I’ll return shortly to the topic of behavior, since Sheldrake commits additional crucial errors in discussing that. First, however, let’s look at another reason why Sheldrake’s proposal fails to account for the phenomena he thinks are in urgent need of explanation. One genuinely interesting case he considers is how a certain region r of a developing organism could develop more than one way—say, into either an eye or a limb. Sheldrake’s explanation is that r comes under the influence either of the morphogenetic field associated with eyes or of the one associated with limbs. But how could this be, by Sheldrake’s own account? Why should a given morphogenetic field pick out the right part, or any part, of the developing organism? We can’t just say (as Sheldrake does) that r comes under the eye (or limb) field and that’s why r develops into an eye (or limb). The reason is that the morphogenetic field is supposed to apply mechanically (by morphic resonance) to things of the appropriate structure. But r, by hypothesis, doesn’t yet have that structure; rather, it’s supposed to be given that structure by the morphogenetic field that selects it. So Sheldrake has offered no reason why the eye field, say, should influence a part of the developing organism that’s not yet distinguished structurally from the region that develops into a limb (or not yet distinguished so much that it can develop in only one way). That part of the organism is not yet structured so that it can resonate only with the eye field; by hypothesis, it’s still morphically flexible or labile.

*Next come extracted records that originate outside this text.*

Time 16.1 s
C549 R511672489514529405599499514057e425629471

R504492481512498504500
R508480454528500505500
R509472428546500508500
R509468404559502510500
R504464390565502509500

Before region r comes under the influence of the eye field, it could also come under the influence of, and resonate with, some quite different morphogenetic field. But if r’s structure is developmentally indeterminate—that is, if it’s compatible with (and presumably equally similar to, resonance-wise) the structure of different sorts of morphogenetic fields, then Sheldrake’s appeal to resonance between similar structures doesn’t explain why r’s development should follow one course rather than another.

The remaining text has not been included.